Bubbles, bubbles everywhere, waiting to burst?

The big lesson for central banks from the bursting of the sub-prime mortgage bubble was that monetary policy has to go beyond narrow focus on price stability and also address financial stability. 

It is therefore remarkable that quantitative easing continues unabated even as asset prices are frothing across markets - bonds, stocks, property, and even cryptocurrencies! In some cases like Sweden, as Zero Hedge points out, real housing prices are well past their highest levels since 1875! In fact, they are at more than double their previous high. 
And despite this, the Riksbank prefers to continue monetary accommodation by retaining rates at minus 0.50%! Of course, it does not help that its monetary policy is locked into ECB's monetary policy stance. 

The real estate markets in Canada and Australia are not far behind. And junk bond spreads in the US are threatening to touch their lowest in the past two decades. Credit spread for investment grade bonds is just a percentage point! Long-term global real interest rates are at historic lows. 
In the US, the Shiller CAPE, which compares the S&P 500's current price to the 10 year average of earnings, stands at a ratio of 31, indicating that stocks are about 50% over-valued on historic average, a figure exceeded only once in the past 60 years! 
In fact, over a longer historical sweep, the average stock is trading at 73% above its historical average, higher than all but two occasion since 1880 - just before the Great Depression and the run-up to the 1999 dotcom bubble bursting.
It is a moot point as to what is the main driver of the extraordinary low interest rates in developed countries. While on the supply-side the global savings glut, arising from shifting demographics, and on the demand-side structural changes have lowered the cost of capital investment, it cannot be denied that the QE has hastened the downward trend of real interest rates.  

While QE was understandable when the world economy was tottering in 2008, it is surely well past time to step back. But the reluctance of central banks to roll back the extraordinary monetary accommodation is yet more proof that central banks are unlikely ever to be able to take the punchbowl away when the party is on.

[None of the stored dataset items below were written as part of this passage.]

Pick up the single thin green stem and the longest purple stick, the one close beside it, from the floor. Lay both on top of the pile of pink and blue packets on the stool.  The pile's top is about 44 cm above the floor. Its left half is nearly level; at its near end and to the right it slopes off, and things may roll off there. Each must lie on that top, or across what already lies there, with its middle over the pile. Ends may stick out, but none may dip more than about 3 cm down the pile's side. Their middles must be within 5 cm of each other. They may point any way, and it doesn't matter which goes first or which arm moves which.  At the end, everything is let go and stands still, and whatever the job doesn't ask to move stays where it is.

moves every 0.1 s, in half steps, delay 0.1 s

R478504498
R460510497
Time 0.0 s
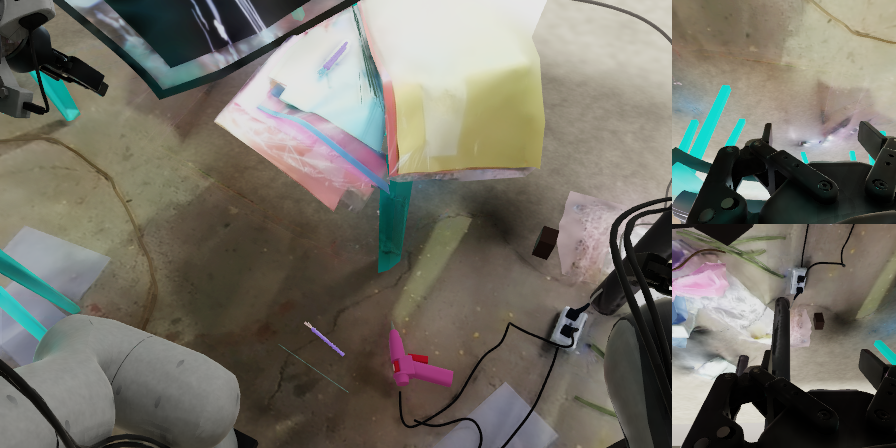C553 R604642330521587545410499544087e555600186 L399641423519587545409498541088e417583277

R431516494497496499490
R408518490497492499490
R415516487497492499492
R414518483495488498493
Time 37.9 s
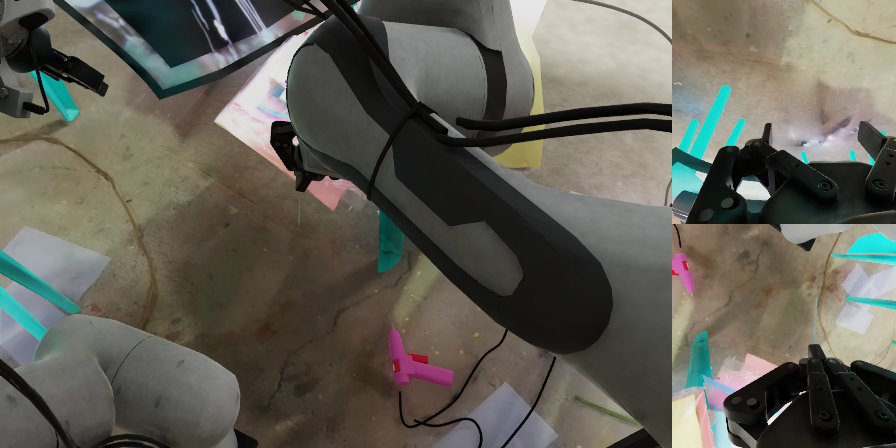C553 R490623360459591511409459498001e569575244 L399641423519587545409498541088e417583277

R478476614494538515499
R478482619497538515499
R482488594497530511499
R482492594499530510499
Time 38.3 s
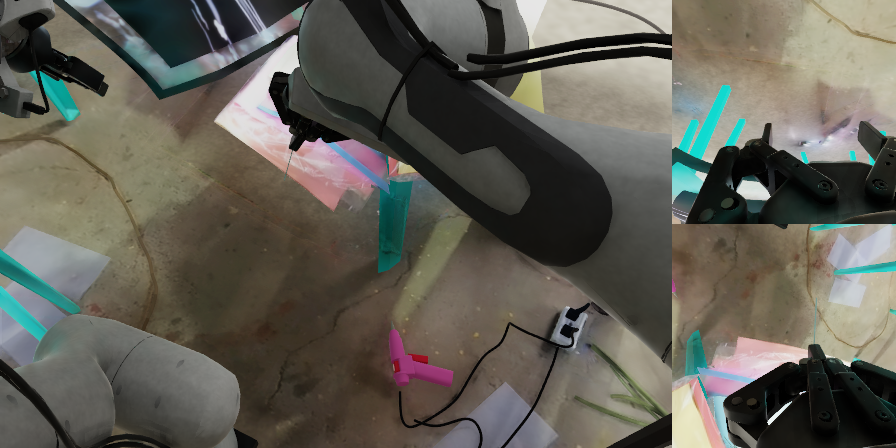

Isn't this a compelling enough reason why there should be dynamic macro-prudential regulations that act as automatic counter-cyclical measures to lean against the wind when such bubbles are inflating?

Update 1 (19.10.2017)
The graphic below shows why the equity and bond markets are operating at pretty much the tail-end of the spectrum in terms of valuations.
Yet, despite the froth, short-term implied volatility has never been lower for decades.